“I will,” said Sir Christopher.
“My dear Findlater,” cried Clarence, when
Lord St. George was gone, “did you not tell
me, some time ago, that Collard was a great rascal,
and very intimate with Jefferies? and now you recommend
him to Lord St. George!”
“Hush, hush, hush!” said the baronet;
“he was a great rogue to be sure: but,
poor fellow, he came to me yesterday with tears in
his eyes, and said he should starve if I would not
give him a character; so what could I do?”
“At least, tell Lord St. George the truth,”
observed Clarence.
“But then Lord St. George would not take him!”
rejoined the good-hearted Sir Christopher, with forcible
naivete. “No, no, Linden, we must not
be so hard-hearted; we must forgive and forget;”
and so saying, the baronet threw out his chest, with
the conscious exultation of a man who has uttered
a noble sentiment. The moral of this little
history is that Lord St. George, having been pillaged
“through thick and thin,” as the proverb
has it, for two years, at last missed a gold watch,
and Monsieur Collard finished his career as his exemplary
tutor, Mr. John Jefferies, had done before him.

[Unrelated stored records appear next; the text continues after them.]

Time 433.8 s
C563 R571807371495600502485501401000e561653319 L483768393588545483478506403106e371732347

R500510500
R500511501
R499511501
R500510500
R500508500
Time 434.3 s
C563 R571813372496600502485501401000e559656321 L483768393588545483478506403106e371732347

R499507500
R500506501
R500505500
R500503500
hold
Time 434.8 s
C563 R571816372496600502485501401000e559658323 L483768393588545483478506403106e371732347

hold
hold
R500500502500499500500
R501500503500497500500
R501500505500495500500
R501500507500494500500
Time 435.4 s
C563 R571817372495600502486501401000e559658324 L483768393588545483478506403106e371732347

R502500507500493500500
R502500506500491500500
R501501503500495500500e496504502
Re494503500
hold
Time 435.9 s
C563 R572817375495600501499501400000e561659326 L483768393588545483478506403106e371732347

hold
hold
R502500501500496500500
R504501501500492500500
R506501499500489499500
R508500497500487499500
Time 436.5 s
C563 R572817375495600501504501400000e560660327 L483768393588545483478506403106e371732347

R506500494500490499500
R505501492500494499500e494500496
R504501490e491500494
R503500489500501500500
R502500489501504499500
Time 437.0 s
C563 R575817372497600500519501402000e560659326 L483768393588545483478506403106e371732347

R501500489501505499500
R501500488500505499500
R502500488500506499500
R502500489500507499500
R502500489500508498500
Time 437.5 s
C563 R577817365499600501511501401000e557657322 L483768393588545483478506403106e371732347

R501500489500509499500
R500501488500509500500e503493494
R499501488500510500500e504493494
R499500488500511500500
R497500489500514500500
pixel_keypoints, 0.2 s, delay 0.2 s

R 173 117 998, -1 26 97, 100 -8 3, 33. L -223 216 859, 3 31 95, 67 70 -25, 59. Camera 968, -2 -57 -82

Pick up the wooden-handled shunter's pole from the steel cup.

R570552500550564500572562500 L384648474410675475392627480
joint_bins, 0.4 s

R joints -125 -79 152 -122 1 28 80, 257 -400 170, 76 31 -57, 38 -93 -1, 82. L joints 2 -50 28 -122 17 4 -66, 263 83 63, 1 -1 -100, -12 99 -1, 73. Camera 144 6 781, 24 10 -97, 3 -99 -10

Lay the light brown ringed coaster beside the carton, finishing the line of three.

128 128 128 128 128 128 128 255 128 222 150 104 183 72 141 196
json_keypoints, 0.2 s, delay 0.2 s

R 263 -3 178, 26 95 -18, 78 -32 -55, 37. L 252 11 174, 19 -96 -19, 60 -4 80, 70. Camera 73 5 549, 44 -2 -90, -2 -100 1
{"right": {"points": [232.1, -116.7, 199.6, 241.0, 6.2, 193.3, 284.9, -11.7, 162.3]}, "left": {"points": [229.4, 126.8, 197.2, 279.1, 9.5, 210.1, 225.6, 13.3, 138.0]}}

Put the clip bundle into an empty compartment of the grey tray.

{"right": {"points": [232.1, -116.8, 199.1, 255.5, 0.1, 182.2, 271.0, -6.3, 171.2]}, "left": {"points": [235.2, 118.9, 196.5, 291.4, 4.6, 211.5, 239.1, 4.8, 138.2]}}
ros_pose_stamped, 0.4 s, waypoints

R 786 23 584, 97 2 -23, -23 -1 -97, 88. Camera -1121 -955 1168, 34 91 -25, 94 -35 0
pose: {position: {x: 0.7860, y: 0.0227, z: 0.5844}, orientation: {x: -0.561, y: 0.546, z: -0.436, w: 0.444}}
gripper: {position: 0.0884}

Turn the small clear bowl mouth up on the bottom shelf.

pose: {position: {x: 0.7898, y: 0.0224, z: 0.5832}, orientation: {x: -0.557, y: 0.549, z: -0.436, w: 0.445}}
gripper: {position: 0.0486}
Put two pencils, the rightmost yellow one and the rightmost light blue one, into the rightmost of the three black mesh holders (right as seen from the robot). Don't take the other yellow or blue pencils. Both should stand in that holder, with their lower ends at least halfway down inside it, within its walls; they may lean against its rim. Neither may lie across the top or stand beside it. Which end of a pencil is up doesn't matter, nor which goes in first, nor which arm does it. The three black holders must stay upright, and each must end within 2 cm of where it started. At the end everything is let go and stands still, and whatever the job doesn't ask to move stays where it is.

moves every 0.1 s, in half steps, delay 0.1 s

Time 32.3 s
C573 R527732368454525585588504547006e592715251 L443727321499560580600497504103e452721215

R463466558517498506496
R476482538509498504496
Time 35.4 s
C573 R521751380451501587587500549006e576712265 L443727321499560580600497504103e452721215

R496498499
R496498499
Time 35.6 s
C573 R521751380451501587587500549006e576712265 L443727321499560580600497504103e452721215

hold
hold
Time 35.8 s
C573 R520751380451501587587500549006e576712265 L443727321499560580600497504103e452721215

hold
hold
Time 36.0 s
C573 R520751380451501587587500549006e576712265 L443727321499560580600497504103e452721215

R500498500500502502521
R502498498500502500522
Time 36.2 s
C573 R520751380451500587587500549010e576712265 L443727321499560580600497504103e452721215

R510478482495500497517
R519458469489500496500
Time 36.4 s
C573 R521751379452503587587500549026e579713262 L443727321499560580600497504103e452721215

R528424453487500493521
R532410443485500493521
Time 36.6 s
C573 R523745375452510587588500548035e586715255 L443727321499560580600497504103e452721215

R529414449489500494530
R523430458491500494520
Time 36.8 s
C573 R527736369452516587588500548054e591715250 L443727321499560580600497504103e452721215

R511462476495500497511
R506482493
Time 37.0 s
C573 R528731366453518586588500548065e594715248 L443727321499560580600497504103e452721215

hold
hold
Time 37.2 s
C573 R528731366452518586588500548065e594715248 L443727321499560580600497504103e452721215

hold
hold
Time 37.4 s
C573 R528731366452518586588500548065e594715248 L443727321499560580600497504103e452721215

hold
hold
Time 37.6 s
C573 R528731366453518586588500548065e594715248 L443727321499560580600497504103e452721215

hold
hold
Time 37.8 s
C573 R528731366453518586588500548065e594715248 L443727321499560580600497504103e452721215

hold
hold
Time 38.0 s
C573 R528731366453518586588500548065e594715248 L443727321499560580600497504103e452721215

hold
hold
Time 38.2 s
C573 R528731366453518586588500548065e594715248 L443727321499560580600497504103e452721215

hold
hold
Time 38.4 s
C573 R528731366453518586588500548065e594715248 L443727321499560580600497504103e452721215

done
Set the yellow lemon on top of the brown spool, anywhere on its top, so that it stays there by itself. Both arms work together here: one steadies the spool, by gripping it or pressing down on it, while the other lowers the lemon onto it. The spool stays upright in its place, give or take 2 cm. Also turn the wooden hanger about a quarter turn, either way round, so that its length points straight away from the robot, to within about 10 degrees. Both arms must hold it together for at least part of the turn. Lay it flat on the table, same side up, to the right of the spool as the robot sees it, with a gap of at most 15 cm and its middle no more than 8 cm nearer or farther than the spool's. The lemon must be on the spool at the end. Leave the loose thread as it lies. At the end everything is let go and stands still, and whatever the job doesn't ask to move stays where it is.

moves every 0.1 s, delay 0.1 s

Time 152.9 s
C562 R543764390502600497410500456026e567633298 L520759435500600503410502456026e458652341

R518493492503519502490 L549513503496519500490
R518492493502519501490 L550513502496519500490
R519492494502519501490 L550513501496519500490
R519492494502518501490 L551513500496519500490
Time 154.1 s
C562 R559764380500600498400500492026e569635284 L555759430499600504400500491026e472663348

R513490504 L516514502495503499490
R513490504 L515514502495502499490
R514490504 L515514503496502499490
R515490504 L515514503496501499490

Ah! what a fine thing it is to have a good heart!
But to return. Just as our wanderers had arrived
at the farther end of the park, Lady Westborough and
her daughter passed them. Clarence, excusing
himself to his friend, hastened towards them, and was
soon occupied in saying the prettiest things in the
world to the prettiest person, at least in his eyes;
while Sir Christopher, having done as much mischief
as a good heart well can do in a walk of an hour,
returned home to write a long letter to his mother,
against “learning and all such nonsense, which
only served to blunt the affections and harden the
heart.”
“Admirable young man!” cried the mother,
with tears in her eyes. “A good heart
is better than all the heads in the world.”
Amen!
“Make way, Sir Geoffrey Peveril, or you will
compel me to do that I may be sorry for!”
“You shall make no way here but at your peril,”
said Sir Geoffrey;” this is my ground.”—Peveril
of the Peak.
One night on returning home from a party at Lady Westborough’s
in Hanover Square, Clarence observed a man before
him walking with an uneven and agitated step.
His right hand was clenched, and he frequently raised
it as with a sudden impulse, and struck fiercely as
if at some imagined enemy.
The stranger slackened his pace. Clarence passed
him, and, turning round to satisfy the idle curiosity
which the man’s eccentric gestures had provoked,
his eye met a dark, lowering, iron countenance, which,
despite the lapse of four years, he recognized on the
moment: it was Wolfe, the republican.